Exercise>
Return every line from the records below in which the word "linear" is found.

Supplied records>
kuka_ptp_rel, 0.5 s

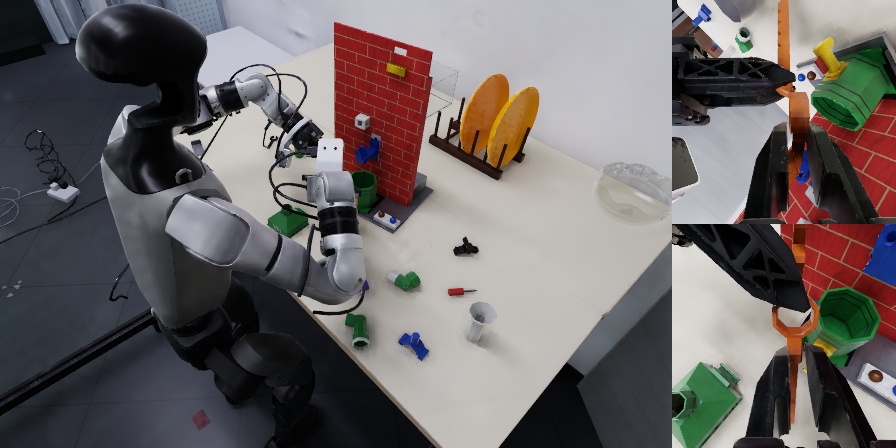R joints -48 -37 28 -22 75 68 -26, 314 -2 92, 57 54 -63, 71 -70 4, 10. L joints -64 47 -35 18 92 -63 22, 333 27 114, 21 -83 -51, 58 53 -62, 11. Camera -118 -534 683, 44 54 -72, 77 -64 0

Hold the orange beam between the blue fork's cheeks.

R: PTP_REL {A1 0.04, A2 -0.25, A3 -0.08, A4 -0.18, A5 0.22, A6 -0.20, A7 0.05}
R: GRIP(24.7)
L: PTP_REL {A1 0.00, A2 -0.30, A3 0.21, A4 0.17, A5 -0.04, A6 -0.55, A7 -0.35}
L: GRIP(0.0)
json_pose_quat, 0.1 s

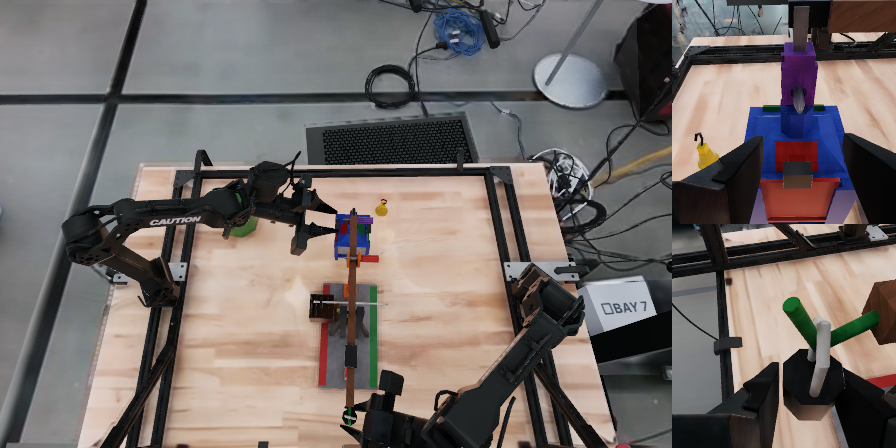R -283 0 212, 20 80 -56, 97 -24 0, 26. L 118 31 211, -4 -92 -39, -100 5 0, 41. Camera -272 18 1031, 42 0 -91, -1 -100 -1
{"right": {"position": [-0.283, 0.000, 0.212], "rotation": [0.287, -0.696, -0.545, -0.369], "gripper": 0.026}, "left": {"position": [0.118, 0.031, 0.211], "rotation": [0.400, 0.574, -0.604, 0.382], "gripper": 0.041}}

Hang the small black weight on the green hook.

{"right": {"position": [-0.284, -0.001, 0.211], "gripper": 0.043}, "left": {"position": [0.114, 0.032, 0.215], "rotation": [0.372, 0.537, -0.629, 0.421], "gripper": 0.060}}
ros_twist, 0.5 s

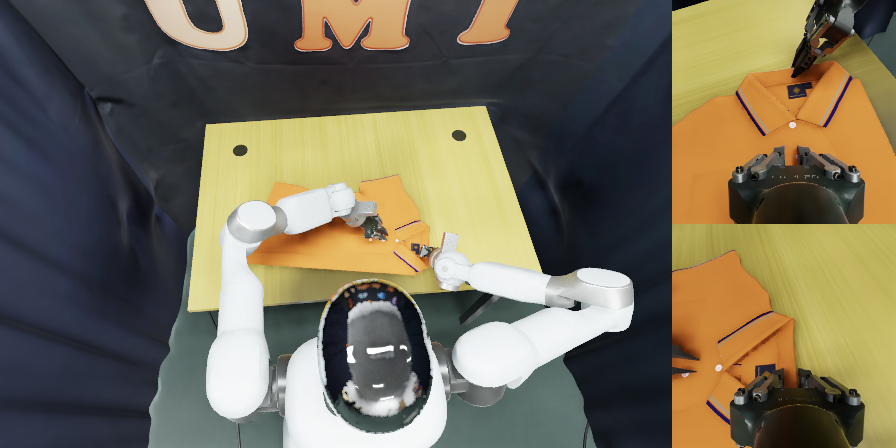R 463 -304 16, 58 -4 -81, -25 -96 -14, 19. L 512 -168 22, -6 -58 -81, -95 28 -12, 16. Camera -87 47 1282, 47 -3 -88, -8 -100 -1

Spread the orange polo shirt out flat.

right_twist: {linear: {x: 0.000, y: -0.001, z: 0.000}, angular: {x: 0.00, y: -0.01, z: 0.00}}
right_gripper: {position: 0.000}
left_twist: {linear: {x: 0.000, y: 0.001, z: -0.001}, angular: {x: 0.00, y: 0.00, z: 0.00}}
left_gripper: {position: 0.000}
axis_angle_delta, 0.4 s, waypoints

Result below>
right_twist: {linear: {x: 0.000, y: -0.001, z: 0.000}, angular: {x: 0.00, y: -0.01, z: 0.00}}
left_twist: {linear: {x: 0.000, y: 0.001, z: -0.001}, angular: {x: 0.00, y: 0.00, z: 0.00}}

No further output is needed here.